NASA’s Next New Frontiers Mission to Titan: Dragonfly

Dragonfly

Image Credit: APL/JHU

NASA has announced that their next destination in the solar system is Titan, Saturn’s organic-rich moon. The New Frontiers spacecraft mission to Titan, named “Dragonfly,” is a rotorcraft, a drone with eight helicopter-like propellers. It will fly through Titan’s dense atmosphere to sample and examine multiple sites across Titan’s surface. Dragonfly will arrive at Titan in the equatorial “Shangri-La” dune fields, which are similar to the dunes in Namibia. Dragonfly will “flex its wings” to longer and longer flights (with analyses at each landing), eventually reaching the Selk impact crater. There, radar data from the Cassini orbiter suggests that there might have been liquid water and might now be complex organic molecules similar to those needed for life-as-we-know-it. The lander will eventually fly more than 108 miles (175 kilometers) – nearly double the distance traveled to date by all the Mars rovers combined.

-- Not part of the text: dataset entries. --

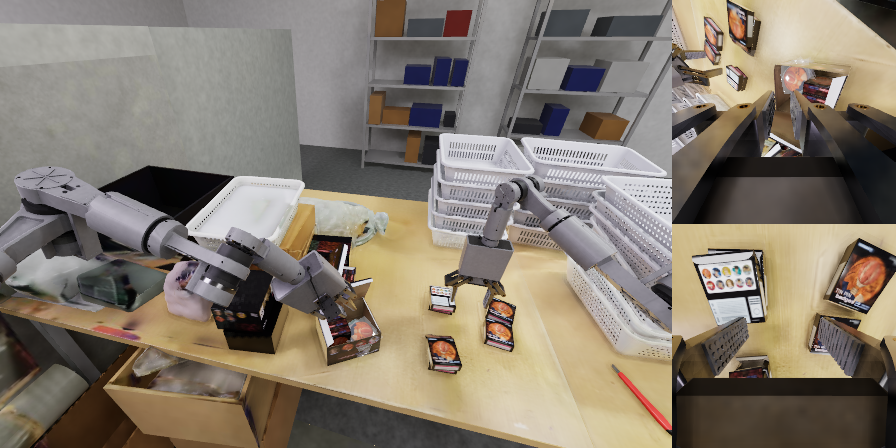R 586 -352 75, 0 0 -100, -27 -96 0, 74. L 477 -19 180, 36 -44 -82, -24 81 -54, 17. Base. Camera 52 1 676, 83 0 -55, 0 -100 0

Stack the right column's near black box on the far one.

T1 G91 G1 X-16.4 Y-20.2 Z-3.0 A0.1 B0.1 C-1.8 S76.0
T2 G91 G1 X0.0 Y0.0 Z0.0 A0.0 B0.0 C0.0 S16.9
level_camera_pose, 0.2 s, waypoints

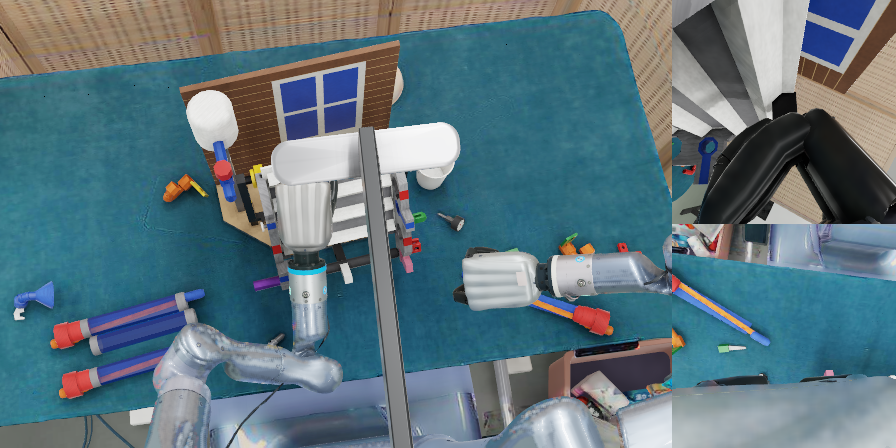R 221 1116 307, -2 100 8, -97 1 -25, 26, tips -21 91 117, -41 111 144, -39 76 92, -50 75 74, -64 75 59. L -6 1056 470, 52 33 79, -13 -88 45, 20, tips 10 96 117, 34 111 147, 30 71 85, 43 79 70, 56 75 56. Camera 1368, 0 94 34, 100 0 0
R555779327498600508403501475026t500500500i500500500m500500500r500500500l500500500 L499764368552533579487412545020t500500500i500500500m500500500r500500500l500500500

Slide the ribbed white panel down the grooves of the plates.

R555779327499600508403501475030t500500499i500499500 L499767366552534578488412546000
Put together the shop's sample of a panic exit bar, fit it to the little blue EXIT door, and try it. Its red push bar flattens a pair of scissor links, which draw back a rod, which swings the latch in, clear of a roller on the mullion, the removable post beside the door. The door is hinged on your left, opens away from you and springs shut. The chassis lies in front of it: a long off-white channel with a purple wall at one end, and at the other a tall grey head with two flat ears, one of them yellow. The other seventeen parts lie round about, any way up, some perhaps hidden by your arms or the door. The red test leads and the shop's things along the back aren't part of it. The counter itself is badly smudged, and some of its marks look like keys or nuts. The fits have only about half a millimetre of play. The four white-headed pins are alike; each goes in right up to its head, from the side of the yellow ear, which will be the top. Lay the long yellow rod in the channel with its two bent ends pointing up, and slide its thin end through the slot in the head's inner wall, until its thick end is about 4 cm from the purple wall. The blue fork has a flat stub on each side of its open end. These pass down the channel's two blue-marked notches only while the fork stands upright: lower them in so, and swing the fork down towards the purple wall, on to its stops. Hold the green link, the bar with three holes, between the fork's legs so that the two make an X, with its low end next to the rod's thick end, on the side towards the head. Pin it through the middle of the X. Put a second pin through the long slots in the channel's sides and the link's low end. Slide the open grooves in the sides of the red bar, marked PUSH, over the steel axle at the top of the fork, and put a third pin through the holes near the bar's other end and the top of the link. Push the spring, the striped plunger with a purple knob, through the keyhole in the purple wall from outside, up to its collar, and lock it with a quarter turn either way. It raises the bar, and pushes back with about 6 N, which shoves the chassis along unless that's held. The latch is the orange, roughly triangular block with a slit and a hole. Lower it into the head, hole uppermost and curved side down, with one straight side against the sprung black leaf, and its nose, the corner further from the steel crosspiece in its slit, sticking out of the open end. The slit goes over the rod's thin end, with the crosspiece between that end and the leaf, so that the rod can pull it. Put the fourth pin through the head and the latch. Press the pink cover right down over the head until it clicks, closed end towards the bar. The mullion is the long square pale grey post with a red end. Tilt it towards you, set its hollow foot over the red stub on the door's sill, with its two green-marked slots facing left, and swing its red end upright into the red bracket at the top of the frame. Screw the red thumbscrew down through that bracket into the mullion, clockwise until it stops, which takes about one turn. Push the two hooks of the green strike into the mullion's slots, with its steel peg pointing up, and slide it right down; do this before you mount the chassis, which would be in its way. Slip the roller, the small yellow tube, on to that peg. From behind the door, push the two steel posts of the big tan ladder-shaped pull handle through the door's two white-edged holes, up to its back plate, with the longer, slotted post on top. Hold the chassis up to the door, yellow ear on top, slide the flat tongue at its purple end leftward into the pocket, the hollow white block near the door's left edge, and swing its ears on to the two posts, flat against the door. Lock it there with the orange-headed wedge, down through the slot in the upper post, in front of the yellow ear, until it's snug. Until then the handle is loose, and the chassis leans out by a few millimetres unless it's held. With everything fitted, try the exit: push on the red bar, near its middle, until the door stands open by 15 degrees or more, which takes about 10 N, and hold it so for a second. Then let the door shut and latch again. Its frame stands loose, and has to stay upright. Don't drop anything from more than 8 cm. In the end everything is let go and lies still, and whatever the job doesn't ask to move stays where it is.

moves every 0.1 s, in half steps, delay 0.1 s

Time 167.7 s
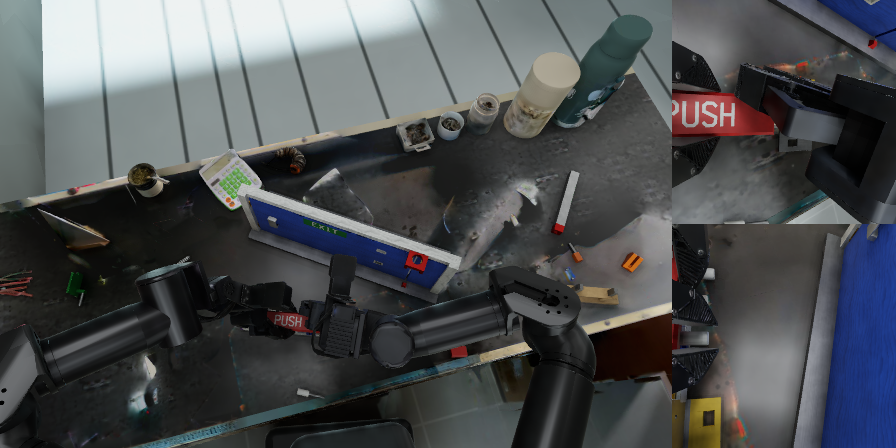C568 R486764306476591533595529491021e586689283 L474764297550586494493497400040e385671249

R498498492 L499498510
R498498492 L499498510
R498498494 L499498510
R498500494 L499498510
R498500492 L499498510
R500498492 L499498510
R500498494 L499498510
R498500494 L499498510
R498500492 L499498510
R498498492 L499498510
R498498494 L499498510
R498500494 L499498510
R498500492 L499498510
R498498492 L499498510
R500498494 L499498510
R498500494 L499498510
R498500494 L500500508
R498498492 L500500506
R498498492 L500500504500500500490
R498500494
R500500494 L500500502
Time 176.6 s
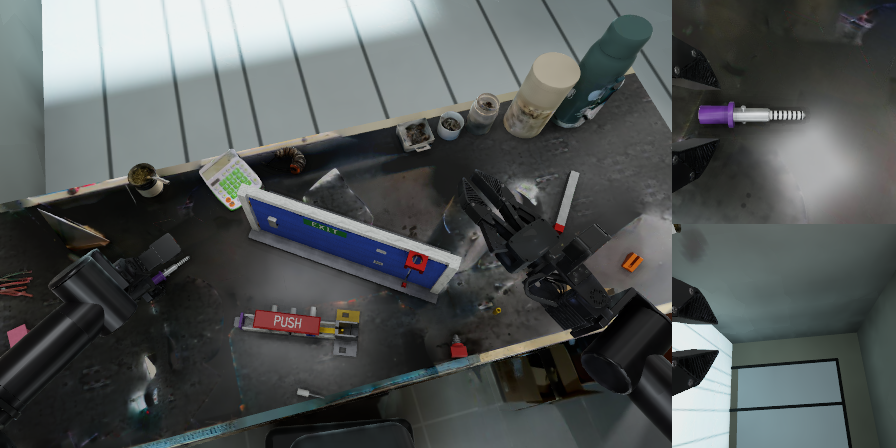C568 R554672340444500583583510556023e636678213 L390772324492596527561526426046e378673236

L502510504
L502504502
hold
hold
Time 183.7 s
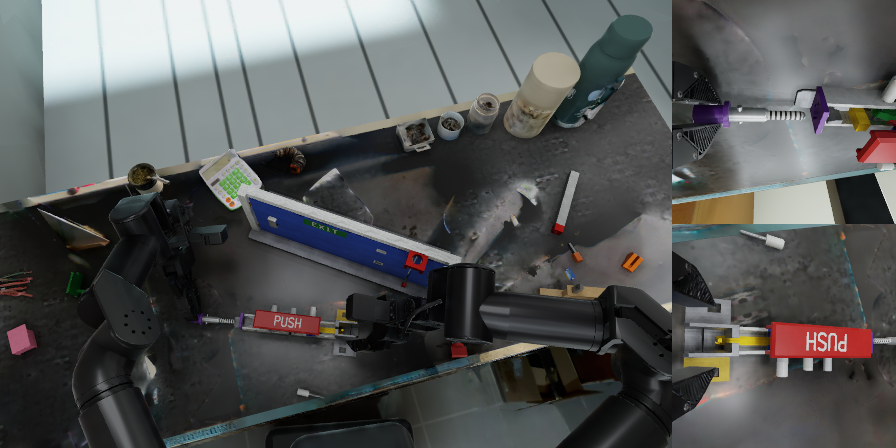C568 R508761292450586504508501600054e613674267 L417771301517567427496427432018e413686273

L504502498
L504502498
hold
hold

Titan is a unique world with rivers, lakes, and even seas of liquid hydrocarbons (ethane and methane) and is the only planetary body in our solar system with a dense atmosphere that is rich in nitrogen and carbon like our own. With one hop per full Titan day (16 Earth days), the rotorcraft of Dragonfly mission will travel from its initial landing site to cover areas several hundred kilometers away during the planned two-year mission, offering a rare opportunity to explore the origins of prebiotic chemistry outside of Earth’s environment. Dragonfly will launch in 2026 and arrive in 2034.